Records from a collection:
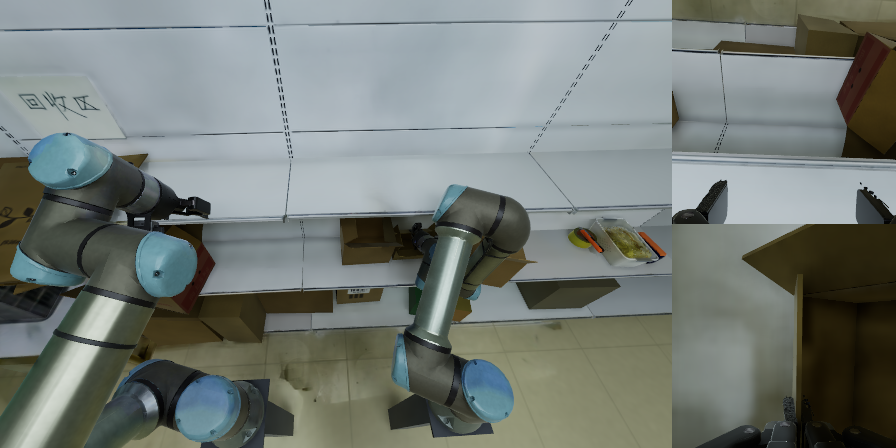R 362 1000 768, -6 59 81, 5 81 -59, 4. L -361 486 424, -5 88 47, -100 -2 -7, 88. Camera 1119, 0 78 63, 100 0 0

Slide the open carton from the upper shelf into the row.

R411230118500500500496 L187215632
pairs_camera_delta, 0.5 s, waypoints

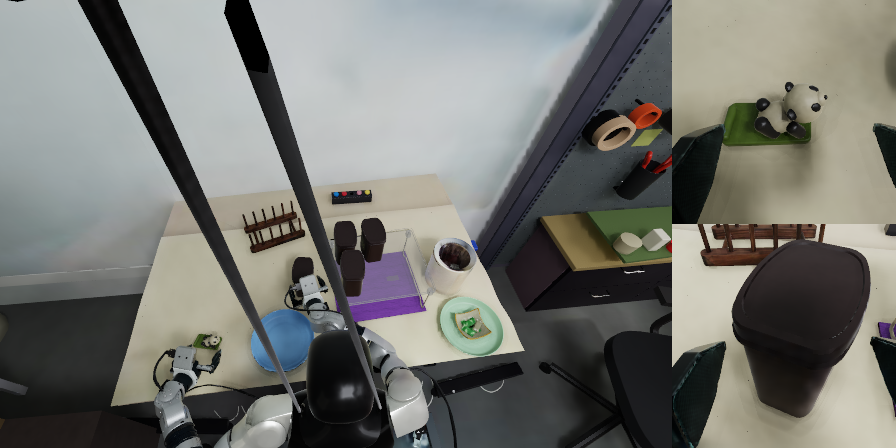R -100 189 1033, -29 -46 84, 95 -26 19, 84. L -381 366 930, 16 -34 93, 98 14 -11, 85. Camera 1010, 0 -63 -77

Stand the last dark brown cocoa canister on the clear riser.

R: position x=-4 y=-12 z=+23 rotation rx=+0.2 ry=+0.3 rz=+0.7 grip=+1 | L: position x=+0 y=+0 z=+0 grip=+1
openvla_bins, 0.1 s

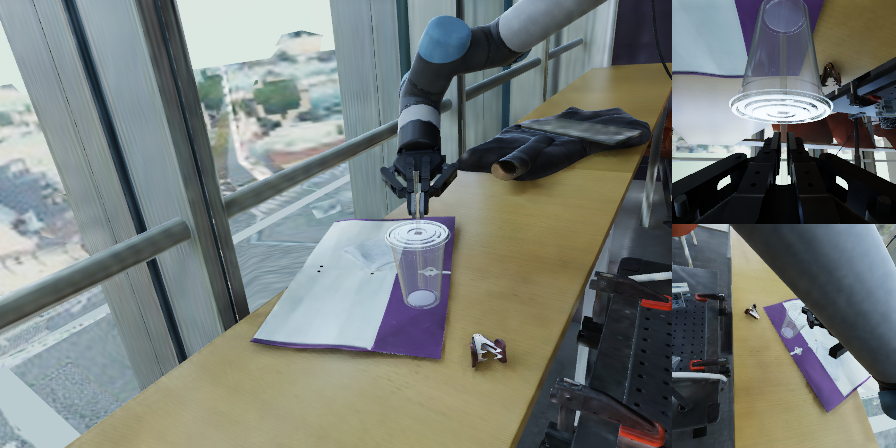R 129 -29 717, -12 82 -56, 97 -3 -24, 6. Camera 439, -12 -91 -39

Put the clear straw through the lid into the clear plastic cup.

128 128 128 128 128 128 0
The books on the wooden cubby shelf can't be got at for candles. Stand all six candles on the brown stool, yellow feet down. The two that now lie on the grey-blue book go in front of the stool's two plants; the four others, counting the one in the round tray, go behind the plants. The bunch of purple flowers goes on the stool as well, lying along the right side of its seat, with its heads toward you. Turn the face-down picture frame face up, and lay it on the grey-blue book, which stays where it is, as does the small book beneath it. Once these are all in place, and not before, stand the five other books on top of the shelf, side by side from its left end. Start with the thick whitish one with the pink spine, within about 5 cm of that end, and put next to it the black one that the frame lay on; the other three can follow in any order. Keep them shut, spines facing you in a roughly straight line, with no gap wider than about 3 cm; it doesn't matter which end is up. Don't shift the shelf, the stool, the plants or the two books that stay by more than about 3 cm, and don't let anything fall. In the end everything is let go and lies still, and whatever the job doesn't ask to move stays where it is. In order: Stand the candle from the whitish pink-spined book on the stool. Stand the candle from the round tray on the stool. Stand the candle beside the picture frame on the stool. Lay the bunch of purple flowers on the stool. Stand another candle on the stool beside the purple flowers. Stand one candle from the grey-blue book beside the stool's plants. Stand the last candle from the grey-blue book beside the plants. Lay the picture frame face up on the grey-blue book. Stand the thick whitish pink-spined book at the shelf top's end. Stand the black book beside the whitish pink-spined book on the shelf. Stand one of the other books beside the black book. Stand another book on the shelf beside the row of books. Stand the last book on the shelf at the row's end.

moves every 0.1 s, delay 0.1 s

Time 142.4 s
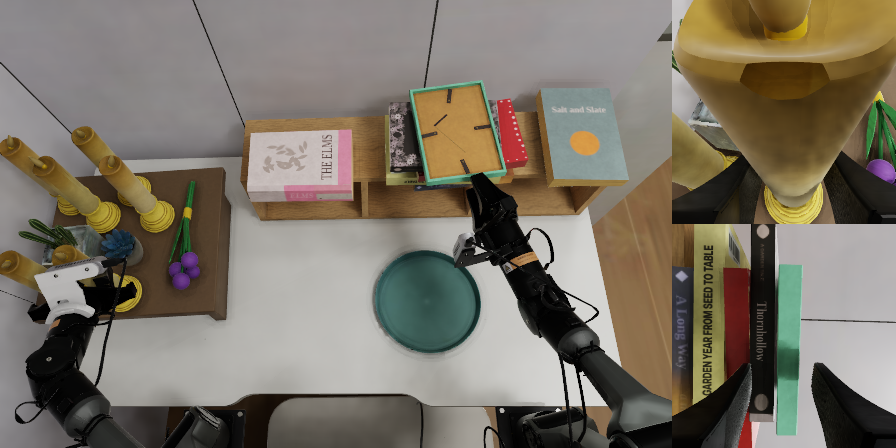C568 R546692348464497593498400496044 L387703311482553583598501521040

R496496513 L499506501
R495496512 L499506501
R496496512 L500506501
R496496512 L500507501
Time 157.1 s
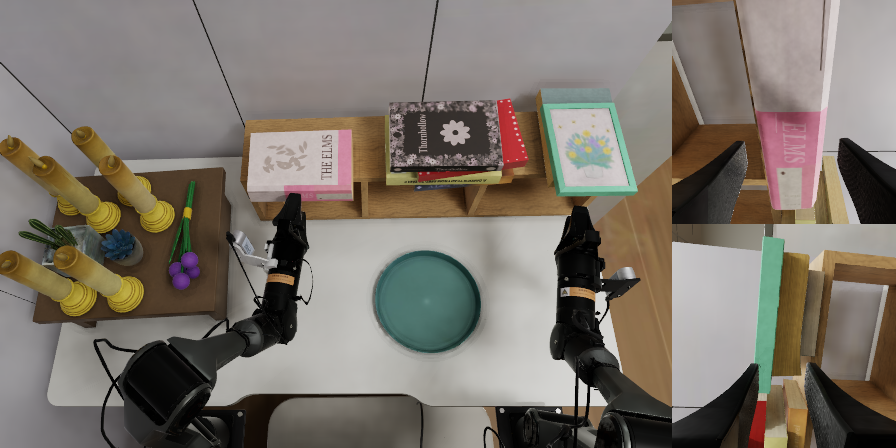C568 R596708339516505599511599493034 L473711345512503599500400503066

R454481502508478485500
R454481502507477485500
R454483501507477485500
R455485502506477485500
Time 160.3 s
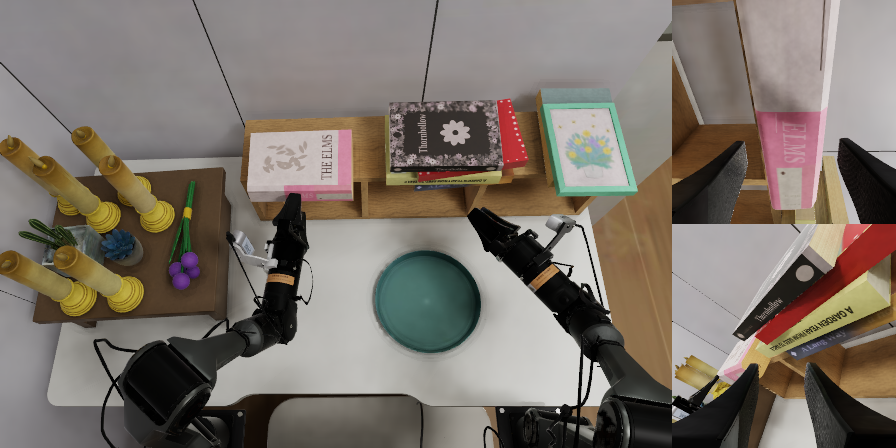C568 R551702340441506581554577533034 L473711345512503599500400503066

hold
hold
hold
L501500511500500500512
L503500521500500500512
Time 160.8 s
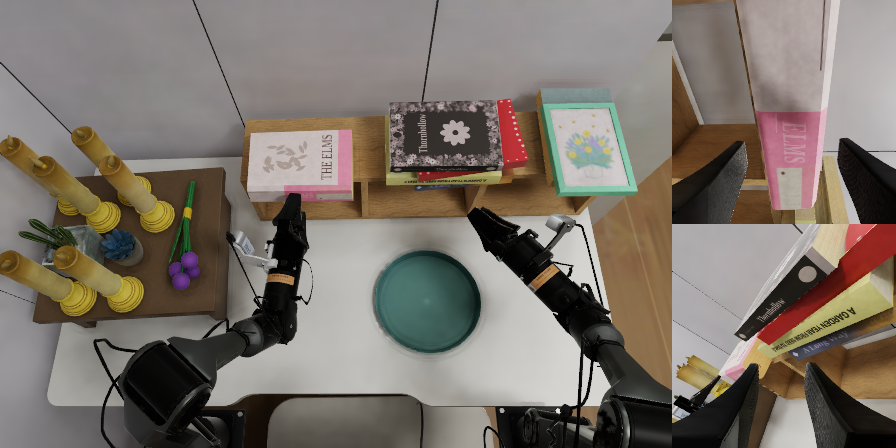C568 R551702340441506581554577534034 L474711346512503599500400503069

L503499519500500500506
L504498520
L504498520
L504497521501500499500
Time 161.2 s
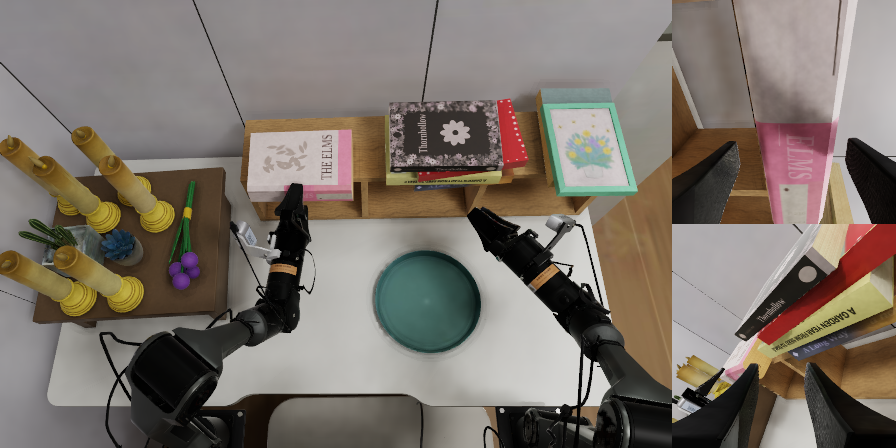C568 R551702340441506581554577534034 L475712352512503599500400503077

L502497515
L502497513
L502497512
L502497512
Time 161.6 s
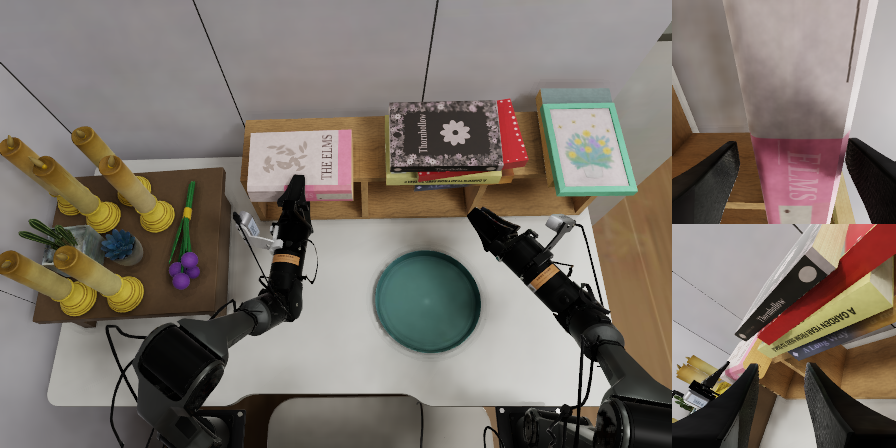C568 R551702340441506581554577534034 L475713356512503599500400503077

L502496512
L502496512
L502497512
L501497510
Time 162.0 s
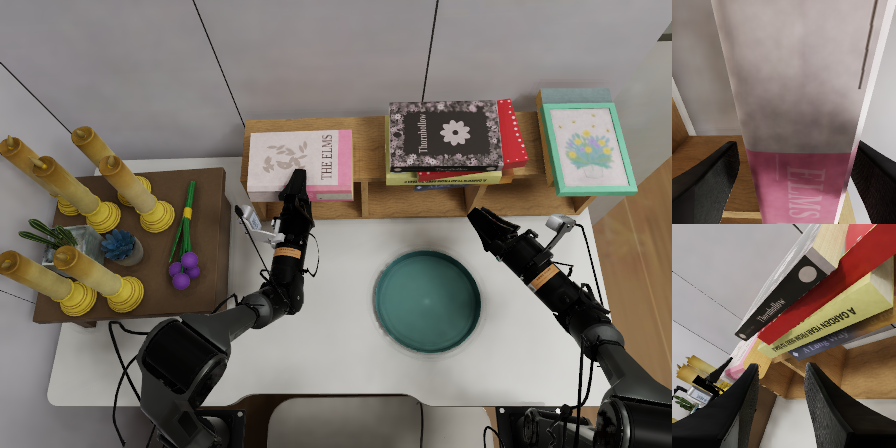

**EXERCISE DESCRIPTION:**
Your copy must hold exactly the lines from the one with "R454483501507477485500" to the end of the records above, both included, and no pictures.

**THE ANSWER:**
R454483501507477485500
R455485502506477485500
Time 160.3 s
C568 R551702340441506581554577533034 L473711345512503599500400503066

hold
hold
hold
L501500511500500500512
L503500521500500500512
Time 160.8 s
C568 R551702340441506581554577534034 L474711346512503599500400503069

L503499519500500500506
L504498520
L504498520
L504497521501500499500
Time 161.2 s
C568 R551702340441506581554577534034 L475712352512503599500400503077

L502497515
L502497513
L502497512
L502497512
Time 161.6 s
C568 R551702340441506581554577534034 L475713356512503599500400503077

L502496512
L502496512
L502497512
L501497510
Time 162.0 s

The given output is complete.